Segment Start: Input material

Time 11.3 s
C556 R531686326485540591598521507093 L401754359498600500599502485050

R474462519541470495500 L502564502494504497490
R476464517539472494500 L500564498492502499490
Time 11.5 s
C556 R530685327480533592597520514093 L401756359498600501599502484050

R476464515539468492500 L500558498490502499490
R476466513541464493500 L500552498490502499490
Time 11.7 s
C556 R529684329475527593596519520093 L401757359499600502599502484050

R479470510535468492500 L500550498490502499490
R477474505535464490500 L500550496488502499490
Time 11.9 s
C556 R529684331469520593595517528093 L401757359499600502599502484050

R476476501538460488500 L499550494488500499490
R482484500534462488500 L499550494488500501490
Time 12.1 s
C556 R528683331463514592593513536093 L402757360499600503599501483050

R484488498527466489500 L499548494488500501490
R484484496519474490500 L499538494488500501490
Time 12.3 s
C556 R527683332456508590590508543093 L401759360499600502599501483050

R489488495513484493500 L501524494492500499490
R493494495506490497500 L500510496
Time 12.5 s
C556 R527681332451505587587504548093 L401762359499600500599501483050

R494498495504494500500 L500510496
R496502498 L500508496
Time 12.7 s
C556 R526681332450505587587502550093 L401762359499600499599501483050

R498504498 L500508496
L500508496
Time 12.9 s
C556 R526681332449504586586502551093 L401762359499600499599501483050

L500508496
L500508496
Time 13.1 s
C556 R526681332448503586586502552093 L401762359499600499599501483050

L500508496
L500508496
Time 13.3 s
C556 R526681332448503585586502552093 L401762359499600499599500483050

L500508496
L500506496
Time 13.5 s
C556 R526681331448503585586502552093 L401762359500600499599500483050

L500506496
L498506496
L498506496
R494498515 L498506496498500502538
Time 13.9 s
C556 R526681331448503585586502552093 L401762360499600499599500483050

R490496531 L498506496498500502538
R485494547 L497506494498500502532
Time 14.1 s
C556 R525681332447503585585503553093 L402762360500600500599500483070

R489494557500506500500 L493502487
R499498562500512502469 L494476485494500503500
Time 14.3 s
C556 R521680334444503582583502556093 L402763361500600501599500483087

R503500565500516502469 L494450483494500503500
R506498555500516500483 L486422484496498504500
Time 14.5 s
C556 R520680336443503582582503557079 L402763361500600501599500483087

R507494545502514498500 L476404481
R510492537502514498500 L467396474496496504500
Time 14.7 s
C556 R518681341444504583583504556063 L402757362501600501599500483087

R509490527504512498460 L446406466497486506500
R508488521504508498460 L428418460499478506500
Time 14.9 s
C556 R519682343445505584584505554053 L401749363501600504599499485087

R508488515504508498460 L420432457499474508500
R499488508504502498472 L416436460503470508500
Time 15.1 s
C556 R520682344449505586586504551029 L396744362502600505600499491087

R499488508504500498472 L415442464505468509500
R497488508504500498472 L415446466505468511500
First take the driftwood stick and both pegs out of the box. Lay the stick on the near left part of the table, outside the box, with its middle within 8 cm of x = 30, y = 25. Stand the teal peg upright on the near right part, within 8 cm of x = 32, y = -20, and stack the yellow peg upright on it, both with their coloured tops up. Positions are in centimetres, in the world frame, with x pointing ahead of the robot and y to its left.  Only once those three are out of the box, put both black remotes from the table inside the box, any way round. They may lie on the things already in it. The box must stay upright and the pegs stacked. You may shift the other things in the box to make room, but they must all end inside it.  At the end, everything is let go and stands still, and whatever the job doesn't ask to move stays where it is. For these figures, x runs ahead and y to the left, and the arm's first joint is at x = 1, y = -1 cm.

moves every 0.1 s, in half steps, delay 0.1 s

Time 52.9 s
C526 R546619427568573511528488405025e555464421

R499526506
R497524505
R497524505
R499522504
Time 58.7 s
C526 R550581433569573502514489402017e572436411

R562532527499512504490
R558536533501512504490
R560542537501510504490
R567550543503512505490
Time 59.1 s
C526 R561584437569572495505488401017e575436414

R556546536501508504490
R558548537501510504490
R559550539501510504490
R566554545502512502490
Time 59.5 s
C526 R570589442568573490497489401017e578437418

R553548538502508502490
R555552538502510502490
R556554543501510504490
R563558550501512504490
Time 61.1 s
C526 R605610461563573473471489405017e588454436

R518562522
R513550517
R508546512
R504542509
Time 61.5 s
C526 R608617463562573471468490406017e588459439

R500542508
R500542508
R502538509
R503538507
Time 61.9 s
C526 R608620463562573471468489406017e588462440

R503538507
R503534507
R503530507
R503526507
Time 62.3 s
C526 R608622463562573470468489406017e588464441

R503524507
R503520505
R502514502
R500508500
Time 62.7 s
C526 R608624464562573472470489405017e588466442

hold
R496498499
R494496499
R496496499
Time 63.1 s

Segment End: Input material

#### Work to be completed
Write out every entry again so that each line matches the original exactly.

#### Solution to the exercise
Time 11.3 s
C556 R531686326485540591598521507093 L401754359498600500599502485050

R474462519541470495500 L502564502494504497490
R476464517539472494500 L500564498492502499490
Time 11.5 s
C556 R530685327480533592597520514093 L401756359498600501599502484050

R476464515539468492500 L500558498490502499490
R476466513541464493500 L500552498490502499490
Time 11.7 s
C556 R529684329475527593596519520093 L401757359499600502599502484050

R479470510535468492500 L500550498490502499490
R477474505535464490500 L500550496488502499490
Time 11.9 s
C556 R529684331469520593595517528093 L401757359499600502599502484050

R476476501538460488500 L499550494488500499490
R482484500534462488500 L499550494488500501490
Time 12.1 s
C556 R528683331463514592593513536093 L402757360499600503599501483050

R484488498527466489500 L499548494488500501490
R484484496519474490500 L499538494488500501490
Time 12.3 s
C556 R527683332456508590590508543093 L401759360499600502599501483050

R489488495513484493500 L501524494492500499490
R493494495506490497500 L500510496
Time 12.5 s
C556 R527681332451505587587504548093 L401762359499600500599501483050

R494498495504494500500 L500510496
R496502498 L500508496
Time 12.7 s
C556 R526681332450505587587502550093 L401762359499600499599501483050

R498504498 L500508496
L500508496
Time 12.9 s
C556 R526681332449504586586502551093 L401762359499600499599501483050

L500508496
L500508496
Time 13.1 s
C556 R526681332448503586586502552093 L401762359499600499599501483050

L500508496
L500508496
Time 13.3 s
C556 R526681332448503585586502552093 L401762359499600499599500483050

L500508496
L500506496
Time 13.5 s
C556 R526681331448503585586502552093 L401762359500600499599500483050

L500506496
L498506496
L498506496
R494498515 L498506496498500502538
Time 13.9 s
C556 R526681331448503585586502552093 L401762360499600499599500483050

R490496531 L498506496498500502538
R485494547 L497506494498500502532
Time 14.1 s
C556 R525681332447503585585503553093 L402762360500600500599500483070

R489494557500506500500 L493502487
R499498562500512502469 L494476485494500503500
Time 14.3 s
C556 R521680334444503582583502556093 L402763361500600501599500483087

R503500565500516502469 L494450483494500503500
R506498555500516500483 L486422484496498504500
Time 14.5 s
C556 R520680336443503582582503557079 L402763361500600501599500483087

R507494545502514498500 L476404481
R510492537502514498500 L467396474496496504500
Time 14.7 s
C556 R518681341444504583583504556063 L402757362501600501599500483087

R509490527504512498460 L446406466497486506500
R508488521504508498460 L428418460499478506500
Time 14.9 s
C556 R519682343445505584584505554053 L401749363501600504599499485087

R508488515504508498460 L420432457499474508500
R499488508504502498472 L416436460503470508500
Time 15.1 s
C556 R520682344449505586586504551029 L396744362502600505600499491087

R499488508504500498472 L415442464505468509500
R497488508504500498472 L415446466505468511500
First take the driftwood stick and both pegs out of the box. Lay the stick on the near left part of the table, outside the box, with its middle within 8 cm of x = 30, y = 25. Stand the teal peg upright on the near right part, within 8 cm of x = 32, y = -20, and stack the yellow peg upright on it, both with their coloured tops up. Positions are in centimetres, in the world frame, with x pointing ahead of the robot and y to its left.  Only once those three are out of the box, put both black remotes from the table inside the box, any way round. They may lie on the things already in it. The box must stay upright and the pegs stacked. You may shift the other things in the box to make room, but they must all end inside it.  At the end, everything is let go and stands still, and whatever the job doesn't ask to move stays where it is. For these figures, x runs ahead and y to the left, and the arm's first joint is at x = 1, y = -1 cm.

moves every 0.1 s, in half steps, delay 0.1 s

Time 52.9 s
C526 R546619427568573511528488405025e555464421

R499526506
R497524505
R497524505
R499522504
Time 58.7 s
C526 R550581433569573502514489402017e572436411

R562532527499512504490
R558536533501512504490
R560542537501510504490
R567550543503512505490
Time 59.1 s
C526 R561584437569572495505488401017e575436414

R556546536501508504490
R558548537501510504490
R559550539501510504490
R566554545502512502490
Time 59.5 s
C526 R570589442568573490497489401017e578437418

R553548538502508502490
R555552538502510502490
R556554543501510504490
R563558550501512504490
Time 61.1 s
C526 R605610461563573473471489405017e588454436

R518562522
R513550517
R508546512
R504542509
Time 61.5 s
C526 R608617463562573471468490406017e588459439

R500542508
R500542508
R502538509
R503538507
Time 61.9 s
C526 R608620463562573471468489406017e588462440

R503538507
R503534507
R503530507
R503526507
Time 62.3 s
C526 R608622463562573470468489406017e588464441

R503524507
R503520505
R502514502
R500508500
Time 62.7 s
C526 R608624464562573472470489405017e588466442

hold
R496498499
R494496499
R496496499
Time 63.1 s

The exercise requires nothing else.